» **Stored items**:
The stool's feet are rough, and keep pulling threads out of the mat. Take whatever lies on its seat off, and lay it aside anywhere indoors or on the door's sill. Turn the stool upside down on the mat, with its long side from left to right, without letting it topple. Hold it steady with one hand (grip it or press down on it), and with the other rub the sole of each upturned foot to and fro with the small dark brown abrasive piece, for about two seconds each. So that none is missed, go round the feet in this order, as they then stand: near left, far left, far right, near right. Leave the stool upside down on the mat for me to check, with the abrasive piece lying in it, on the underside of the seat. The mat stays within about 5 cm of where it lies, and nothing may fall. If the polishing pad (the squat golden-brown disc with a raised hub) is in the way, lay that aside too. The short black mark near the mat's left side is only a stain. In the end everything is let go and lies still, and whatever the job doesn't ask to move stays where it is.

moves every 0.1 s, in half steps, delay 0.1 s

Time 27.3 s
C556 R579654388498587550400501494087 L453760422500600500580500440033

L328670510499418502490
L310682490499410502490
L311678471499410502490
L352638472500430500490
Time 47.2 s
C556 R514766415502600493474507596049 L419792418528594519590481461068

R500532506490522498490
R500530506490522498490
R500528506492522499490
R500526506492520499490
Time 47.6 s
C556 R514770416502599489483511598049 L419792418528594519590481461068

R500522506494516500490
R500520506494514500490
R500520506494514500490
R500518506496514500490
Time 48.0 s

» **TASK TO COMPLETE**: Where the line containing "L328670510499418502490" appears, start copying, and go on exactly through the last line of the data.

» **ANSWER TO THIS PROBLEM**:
L328670510499418502490
L310682490499410502490
L311678471499410502490
L352638472500430500490
Time 47.2 s
C556 R514766415502600493474507596049 L419792418528594519590481461068

R500532506490522498490
R500530506490522498490
R500528506492522499490
R500526506492520499490
Time 47.6 s
C556 R514770416502599489483511598049 L419792418528594519590481461068

R500522506494516500490
R500520506494514500490
R500520506494514500490
R500518506496514500490
Time 48.0 s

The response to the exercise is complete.